A variedade de proto-oncogenes e genes supressores de tumor codificam proteínas de muitos tipos diferentes.
Algumas dessas proteínas estão envolvidas em vias de sinalização que regulam a sobrevivência celular, o
crescimento celular ou a divisão celular. Outras tomam parte no reparo do DNA, modificam a cromatina ou ajudam
a regular o ciclo celular ou a apoptose. Outros ainda (como as caderinas) estão envolvidos na adesão celular ou
outras propriedades críticas para a metástase, ou têm papéis que ainda não entendemos adequadamente.
2.5. O cancro Colo-Retal ilustra como a perda de um gene supressor de tumor pode levar ao cancro
O cancro colo-retal surge no epitélio que reveste o cólon e o reto. A maioria dos casos são vistos em pessoas idosas
e não tem nenhuma causa hereditária que se possa entender. No entanto, existem famílias que são
excecionalmente propensas á doença.

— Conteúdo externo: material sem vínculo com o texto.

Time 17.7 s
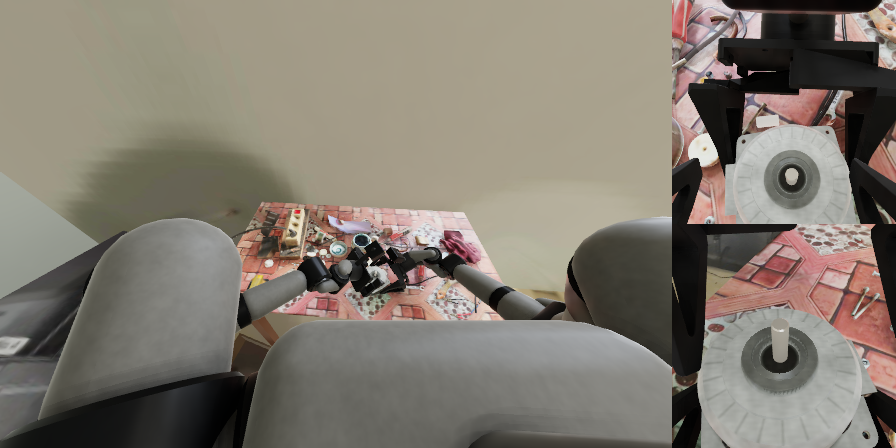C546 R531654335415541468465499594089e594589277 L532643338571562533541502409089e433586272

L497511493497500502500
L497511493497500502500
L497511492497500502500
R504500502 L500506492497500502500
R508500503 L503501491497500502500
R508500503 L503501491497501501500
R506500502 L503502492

Num conjunto de famílias “predispostas”, os indivíduos afetados
desenvolvem cancro colo-retal no início da vida adulta, e o aparecimento da doença é pronunciado por centenas
ou milhares de pequenos tumores, chamados pólipos, no revestimento epitelial do cólon do reto.
Esta mutação está relacionada com o gene supressor de tumor Adenomatous Polyposis Coli (APC).
Os indivíduos afetados herdam uma cópia mutante do gene e uma cópia normal. Embora uma cópia normal do
gene seja suficiente para o comportamento celular normal, todas as células desses indivíduos estão apenas a um
passo da perda total da função do gene (em comparação a dois passos para uma pessoa que herda duas cópias
normais do gene).
O APC é um gene supressor tumoral que codifica uma proteína que normalmente restringe a ativação da via de
sinalização Wnt, que está envolvida na estimulação de proliferação celular nas criptas do revestimento intestinal.
Quando o APC está danificado existe uma proliferação excessiva das células epiteliais originando pólipos. Dentro
desta massa crescente de tecido, outras mutações ocorrem, às vezes resultando em cancro invasivo.
Tratamento:
As células cancerígenas são mutáveis e tornam-se rapidamente resistentes aos tratamentos. Além disso como as
mutações são aleatórias, cada caso é um caso, daí que os tratamentos não resultem com todas as pessoas.
Alguns dos cancros da mama e do ovário estão relacionados com mutações do gene BRCA1 e BRCA2 que
são necessários para reparar as quebras da dupla cadeia de DNA, no entanto, as células cancerígenas
sobrevivem recorrendo a outros tipos de reparação de DNA. Os tratamentos que inibem estas vias
alternativas de reparação irão provocar uma tal desordem na célula que irá levá-la à morte. As células
normais, que têm a maquinaria de reparação de quebras de DNA intacta não são afetadas por esta terapia.
Outra forma de travar o crescimento de um tumor é bloquear o fornecimento de sangue e nutrientes
Outra técnica possível é a administração de vacinas que estimulem o sistema imunitário a produzir
anticorpos contra as células tumorais.
No caso da leucemia mieloide, as células tumorais são conhecidas por possuírem uma proteína sinalizadora
– proteína tirosina cinase – que estimula a proliferação celular mesmo quando esta não deve ocorrer. Uma
pequena molécula designada Gleevec é capaz de inibir esta proteína. Esta terapia tem sido bem-sucedida.